観行過程において身心が不断に変化する理由は、意識の勝解を通じ意根が四聖諦法を漸次体認し、従前の観念と相反し旧来の認知を覆す為である。意根が新大陸を発見すれば、身心に相応の変化と反応を促す。故に我見を断ち五蘊無我を証得するのは、必ず意根による証得である。
七、戒律保持は我見断ちに資する
色身を我と見做す我見には如何なる現れがあるか?現実生活において如何なる面の薫染が身見を増長するか?身見断ち難き原因は何か?前世に身見を断った者が現世で再び仏法に遇えば速やかに身見を断てる理由は?此等の現象を悉く抽出し、色身への愛着を少しずつ降伏させれば身見断ちは速やかになる。

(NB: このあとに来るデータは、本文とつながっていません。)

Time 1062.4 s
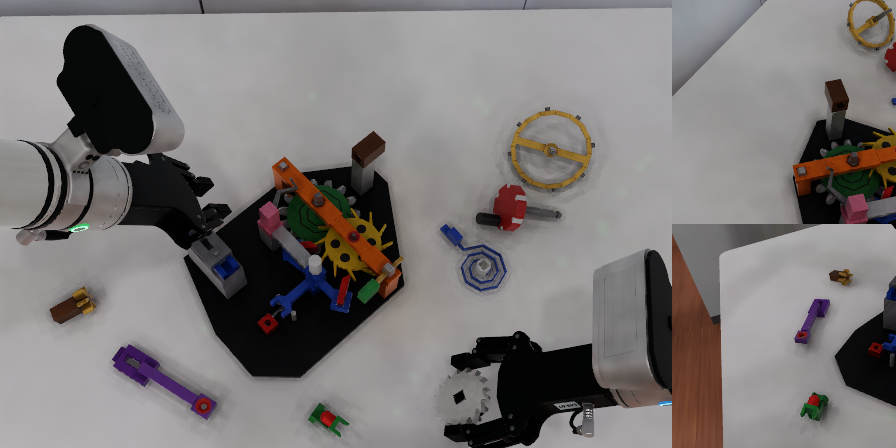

色身への一切の保護維持は悉く身見に起因する。色身に対し如何なる面の保護と愛着が存在するか?
出家者の戒律を考察すれば、仏陀が何故それ程詳細な戒律を制定したか理解できる。全て身見我見を降伏させる為である。或る者は此の理を解せず、戒律が自らを拘束すると嫌って受戒せず。仏陀の戒律を遵守すれば解脱を得られる。小乗の戒律は別解脱戒と称され、一戒を守れば一つの解脱を得る。故に出家修行すれば将来必ず四果阿羅漢を証得し解脱の日を迎える。出家の利点は多く、根本は清浄自在にして解脱に趣向することである。
現代人の生活様式は身見断ちを困難にする。生活享受を過度に重視し、快適さのみ求め他を顧みぬ。日常の衣食住行の各面、財色名食睡の各角度から自らの身見を観察すべし。色を見、声を聞き、触を覚え、香を嗅ぎ、味を嘗める面より観察を開始し、此等の面を殊更に重視し色身を過度に気遣い受用を講ずる傾向が強ければ、身見重きと認め調伏策を講ずべし。